Tickers: ADP, GPN, MS · Period: 3Y
The export desk
Vendor data and investment rationale assembled automatically for each qualifying name
Built downstream of the scanner on the same data foundation, the export layer eliminates the manual assembly work that previously preceded each investment decision. Nightly integrations with FactSet and Bloomberg populate standardized Excel workbooks per ticker and per scan run, drawing in EBITDA, market cap, enterprise value, net debt, leverage ratios, free cash flow yield, and sector-relative multiples. When a name passes both technical and fundamental review, the system assembles a downloadable rationale pack automatically: the annotated pattern chart, the twelve-graph fundamental snapshot exported at presentation resolution, vendor metrics spreadsheets, and an editable thesis scaffold structured around the key investment considerations. The investment lead reviews the assembled materials, edits the thesis, and makes the capital allocation decision. No position is approved without explicit human sign-off.

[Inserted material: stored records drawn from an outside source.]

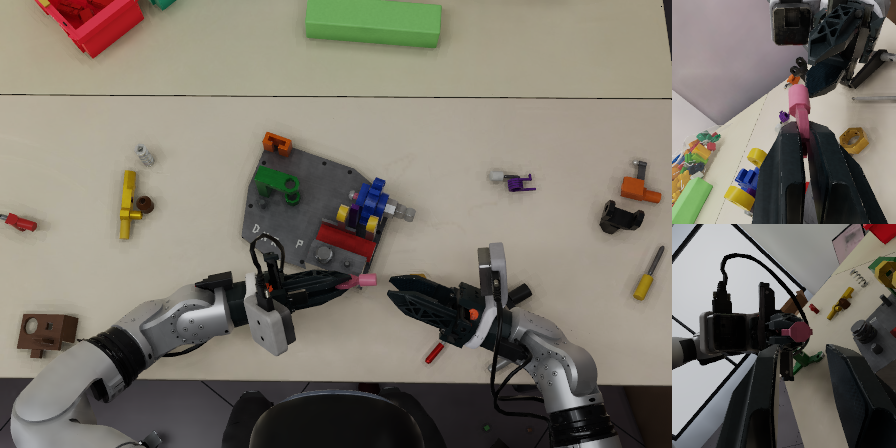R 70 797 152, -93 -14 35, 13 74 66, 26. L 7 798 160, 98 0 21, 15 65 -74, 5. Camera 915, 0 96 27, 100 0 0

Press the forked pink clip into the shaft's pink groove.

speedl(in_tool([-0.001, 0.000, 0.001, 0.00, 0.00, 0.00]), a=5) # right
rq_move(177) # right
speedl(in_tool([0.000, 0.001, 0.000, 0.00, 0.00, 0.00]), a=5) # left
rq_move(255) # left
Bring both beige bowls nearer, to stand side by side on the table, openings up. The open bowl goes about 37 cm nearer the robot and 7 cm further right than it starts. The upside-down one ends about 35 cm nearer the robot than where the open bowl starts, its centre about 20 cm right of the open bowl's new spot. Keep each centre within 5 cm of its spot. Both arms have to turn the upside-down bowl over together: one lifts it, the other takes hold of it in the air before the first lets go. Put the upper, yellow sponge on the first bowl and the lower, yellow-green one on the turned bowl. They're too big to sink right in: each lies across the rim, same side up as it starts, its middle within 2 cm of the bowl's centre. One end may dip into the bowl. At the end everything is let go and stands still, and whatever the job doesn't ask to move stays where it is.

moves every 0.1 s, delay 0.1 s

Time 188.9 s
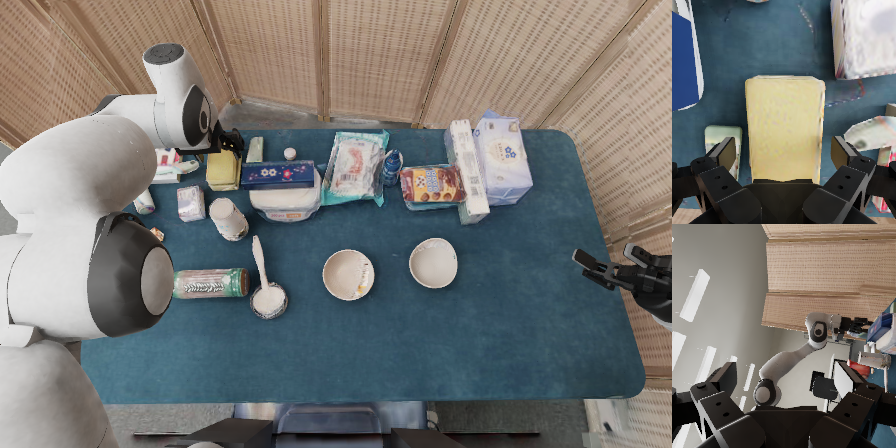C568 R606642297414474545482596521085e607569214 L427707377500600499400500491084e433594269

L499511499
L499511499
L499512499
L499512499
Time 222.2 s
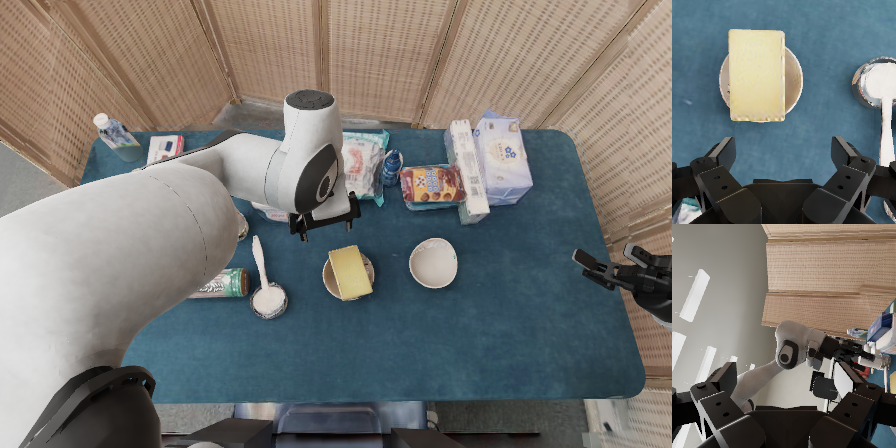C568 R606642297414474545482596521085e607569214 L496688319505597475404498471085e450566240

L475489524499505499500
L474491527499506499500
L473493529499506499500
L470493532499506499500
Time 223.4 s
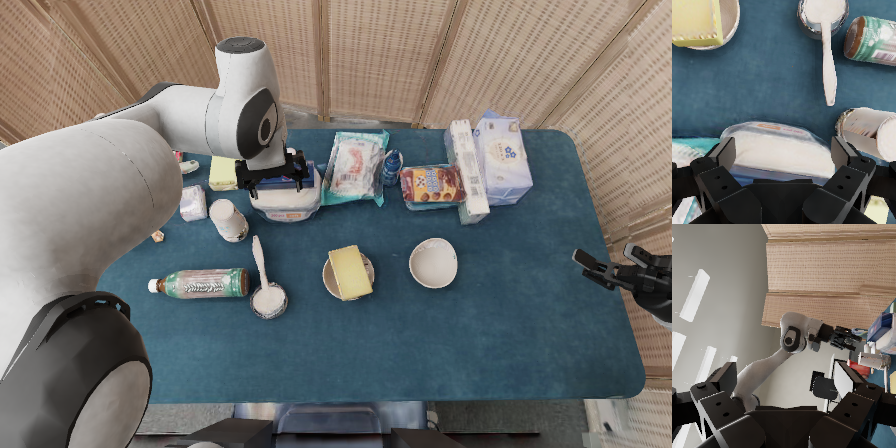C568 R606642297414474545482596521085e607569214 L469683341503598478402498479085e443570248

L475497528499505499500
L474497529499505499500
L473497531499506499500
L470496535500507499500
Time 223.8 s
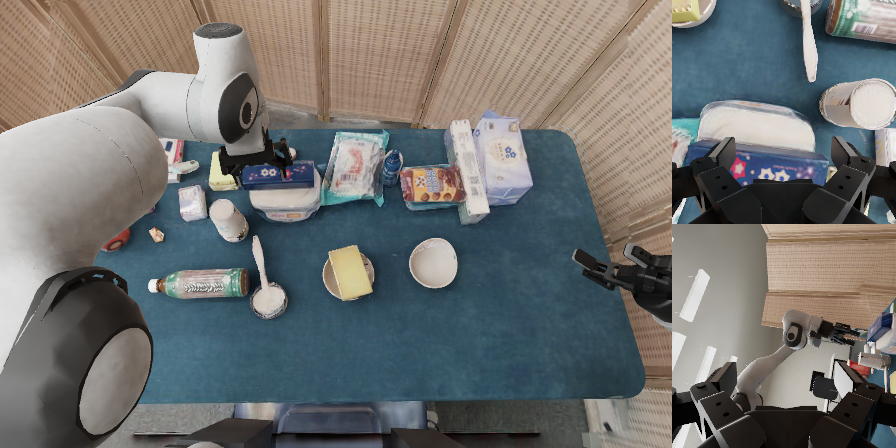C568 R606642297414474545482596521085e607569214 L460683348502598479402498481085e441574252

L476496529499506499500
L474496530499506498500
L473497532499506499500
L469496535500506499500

The export layer is a distinct workflow from the scanner, not a feature within it. Its purpose is to convert a qualified match into a file the investment lead can open, review, and act on without rebuilding the supporting materials from scratch. Previously, that assembly work fell to the analyst before any thesis consideration could begin. With the pack generated automatically, the analyst's time shifts from document construction to investment judgment.
Results
Systematic coverage of a five-hundred-name universe, with fundamental context on every qualifying result
- Full-universe screens across S&P 500 and TSX completed within a single session, replacing a truncated weekend review of a fraction of the watchlist.
- Nine concurrent technical pattern scans with scored matches, annotated price charts, and configurable detection parameters.
- Twelve fundamental ratio charts per name, generated both from scan results and direct ticker entry, covering valuation, returns, earnings quality, and capital structure.
- Automated rationale packs assembling FactSet and Bloomberg metric workbooks, pattern charts, and a pre-structured thesis scaffold for each qualifying name.
- All allocation decisions remain with the investment lead; the system produces the materials for review, not the decision itself.
The data foundation built at the outset is now the substrate for capabilities beyond the initial scope of the engagement. Custom fundamental gates, alert-driven re-scans triggered by universe composition changes, and deeper sector-level models are all viable extensions on the same data layer. Whatever the office chooses to build next begins from a structured foundation rather than from disparate terminal outputs assembled by hand.